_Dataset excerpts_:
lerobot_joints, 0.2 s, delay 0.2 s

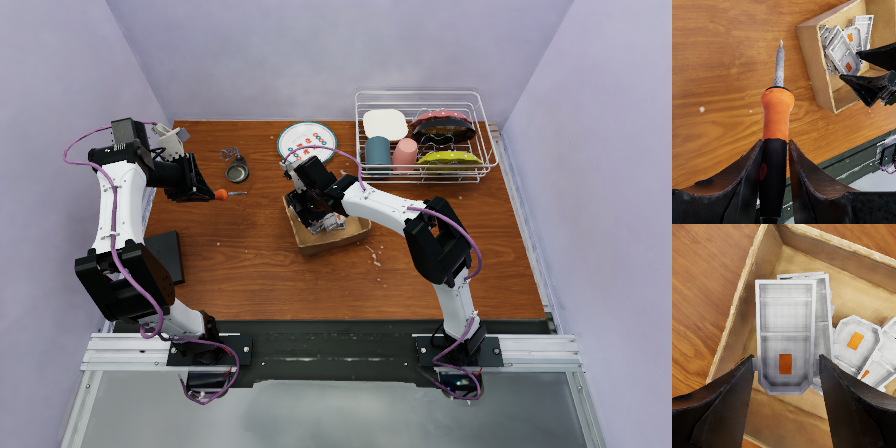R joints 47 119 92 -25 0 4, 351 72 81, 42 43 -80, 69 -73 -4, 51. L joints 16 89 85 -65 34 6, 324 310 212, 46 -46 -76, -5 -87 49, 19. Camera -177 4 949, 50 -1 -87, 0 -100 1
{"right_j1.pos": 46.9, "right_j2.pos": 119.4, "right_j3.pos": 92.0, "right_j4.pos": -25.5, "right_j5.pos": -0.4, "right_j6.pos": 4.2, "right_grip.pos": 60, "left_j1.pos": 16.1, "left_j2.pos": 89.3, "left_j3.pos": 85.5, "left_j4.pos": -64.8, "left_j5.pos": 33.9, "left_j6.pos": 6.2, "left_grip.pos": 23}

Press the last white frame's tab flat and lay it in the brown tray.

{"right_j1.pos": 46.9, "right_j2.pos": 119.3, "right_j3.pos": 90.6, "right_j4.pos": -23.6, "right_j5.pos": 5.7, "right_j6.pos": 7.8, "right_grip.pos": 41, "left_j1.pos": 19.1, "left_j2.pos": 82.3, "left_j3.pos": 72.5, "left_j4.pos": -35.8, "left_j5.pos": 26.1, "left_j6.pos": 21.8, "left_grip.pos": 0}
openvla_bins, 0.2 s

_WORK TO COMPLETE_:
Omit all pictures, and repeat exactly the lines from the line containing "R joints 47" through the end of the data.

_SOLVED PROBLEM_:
R joints 47 119 92 -25 0 4, 351 72 81, 42 43 -80, 69 -73 -4, 51. L joints 16 89 85 -65 34 6, 324 310 212, 46 -46 -76, -5 -87 49, 19. Camera -177 4 949, 50 -1 -87, 0 -100 1
{"right_j1.pos": 46.9, "right_j2.pos": 119.4, "right_j3.pos": 92.0, "right_j4.pos": -25.5, "right_j5.pos": -0.4, "right_j6.pos": 4.2, "right_grip.pos": 60, "left_j1.pos": 16.1, "left_j2.pos": 89.3, "left_j3.pos": 85.5, "left_j4.pos": -64.8, "left_j5.pos": 33.9, "left_j6.pos": 6.2, "left_grip.pos": 23}

Press the last white frame's tab flat and lay it in the brown tray.

{"right_j1.pos": 46.9, "right_j2.pos": 119.3, "right_j3.pos": 90.6, "right_j4.pos": -23.6, "right_j5.pos": 5.7, "right_j6.pos": 7.8, "right_grip.pos": 41, "left_j1.pos": 19.1, "left_j2.pos": 82.3, "left_j3.pos": 72.5, "left_j4.pos": -35.8, "left_j5.pos": 26.1, "left_j6.pos": 21.8, "left_grip.pos": 0}
openvla_bins, 0.2 s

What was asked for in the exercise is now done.